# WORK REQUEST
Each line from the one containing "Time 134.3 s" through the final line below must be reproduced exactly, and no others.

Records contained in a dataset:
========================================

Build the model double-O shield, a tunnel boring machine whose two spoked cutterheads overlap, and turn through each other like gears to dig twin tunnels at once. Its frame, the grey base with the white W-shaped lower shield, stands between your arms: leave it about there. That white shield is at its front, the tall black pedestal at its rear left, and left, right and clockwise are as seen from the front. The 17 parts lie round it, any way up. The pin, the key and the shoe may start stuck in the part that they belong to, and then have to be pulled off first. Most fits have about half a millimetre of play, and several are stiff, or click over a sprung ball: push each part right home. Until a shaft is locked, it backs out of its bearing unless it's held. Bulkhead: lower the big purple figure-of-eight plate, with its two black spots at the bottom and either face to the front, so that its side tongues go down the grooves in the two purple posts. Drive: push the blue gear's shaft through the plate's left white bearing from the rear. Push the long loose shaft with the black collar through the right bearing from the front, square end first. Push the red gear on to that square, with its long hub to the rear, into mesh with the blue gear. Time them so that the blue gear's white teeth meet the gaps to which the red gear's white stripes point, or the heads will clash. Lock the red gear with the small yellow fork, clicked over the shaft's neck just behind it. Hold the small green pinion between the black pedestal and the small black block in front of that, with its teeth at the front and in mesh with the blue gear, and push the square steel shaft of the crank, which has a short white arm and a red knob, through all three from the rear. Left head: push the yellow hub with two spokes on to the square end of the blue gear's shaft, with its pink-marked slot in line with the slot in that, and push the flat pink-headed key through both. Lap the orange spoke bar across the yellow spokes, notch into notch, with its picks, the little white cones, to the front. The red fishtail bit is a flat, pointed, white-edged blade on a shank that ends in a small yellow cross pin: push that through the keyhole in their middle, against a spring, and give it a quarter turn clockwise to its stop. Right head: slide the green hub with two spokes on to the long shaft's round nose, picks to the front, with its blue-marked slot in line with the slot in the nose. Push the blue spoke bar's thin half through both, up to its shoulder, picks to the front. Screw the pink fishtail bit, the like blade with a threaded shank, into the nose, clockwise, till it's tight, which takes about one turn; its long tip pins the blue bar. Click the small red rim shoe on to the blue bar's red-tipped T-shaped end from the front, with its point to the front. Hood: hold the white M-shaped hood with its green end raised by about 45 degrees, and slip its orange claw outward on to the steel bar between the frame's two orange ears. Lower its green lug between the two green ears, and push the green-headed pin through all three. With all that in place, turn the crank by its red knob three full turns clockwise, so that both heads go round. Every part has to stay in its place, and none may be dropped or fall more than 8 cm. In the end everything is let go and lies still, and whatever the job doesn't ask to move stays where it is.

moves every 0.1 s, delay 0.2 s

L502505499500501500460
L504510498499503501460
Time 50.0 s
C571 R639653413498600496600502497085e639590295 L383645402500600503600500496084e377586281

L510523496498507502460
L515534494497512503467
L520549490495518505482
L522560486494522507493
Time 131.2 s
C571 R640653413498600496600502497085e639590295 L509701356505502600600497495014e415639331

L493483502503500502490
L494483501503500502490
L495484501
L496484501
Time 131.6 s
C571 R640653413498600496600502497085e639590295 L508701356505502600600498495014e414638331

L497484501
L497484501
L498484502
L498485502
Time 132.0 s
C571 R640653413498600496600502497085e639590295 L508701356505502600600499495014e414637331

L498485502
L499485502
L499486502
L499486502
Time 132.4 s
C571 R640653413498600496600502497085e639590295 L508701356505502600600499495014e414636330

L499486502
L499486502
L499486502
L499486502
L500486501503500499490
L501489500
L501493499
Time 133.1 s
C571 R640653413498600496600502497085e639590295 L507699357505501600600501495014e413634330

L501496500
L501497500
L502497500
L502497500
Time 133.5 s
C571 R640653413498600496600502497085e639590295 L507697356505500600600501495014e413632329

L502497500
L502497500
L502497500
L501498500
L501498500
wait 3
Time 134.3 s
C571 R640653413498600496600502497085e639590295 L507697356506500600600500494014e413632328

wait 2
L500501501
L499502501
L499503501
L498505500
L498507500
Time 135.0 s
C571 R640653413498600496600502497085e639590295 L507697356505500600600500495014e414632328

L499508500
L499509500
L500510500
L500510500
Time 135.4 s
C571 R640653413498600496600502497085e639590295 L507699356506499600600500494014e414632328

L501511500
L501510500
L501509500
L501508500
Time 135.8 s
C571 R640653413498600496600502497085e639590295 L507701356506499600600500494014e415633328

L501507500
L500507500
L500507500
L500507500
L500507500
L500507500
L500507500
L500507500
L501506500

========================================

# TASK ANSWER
Time 134.3 s
C571 R640653413498600496600502497085e639590295 L507697356506500600600500494014e413632328

wait 2
L500501501
L499502501
L499503501
L498505500
L498507500
Time 135.0 s
C571 R640653413498600496600502497085e639590295 L507697356505500600600500495014e414632328

L499508500
L499509500
L500510500
L500510500
Time 135.4 s
C571 R640653413498600496600502497085e639590295 L507699356506499600600500494014e414632328

L501511500
L501510500
L501509500
L501508500
Time 135.8 s
C571 R640653413498600496600502497085e639590295 L507701356506499600600500494014e415633328

L501507500
L500507500
L500507500
L500507500
L500507500
L500507500
L500507500
L500507500
L501506500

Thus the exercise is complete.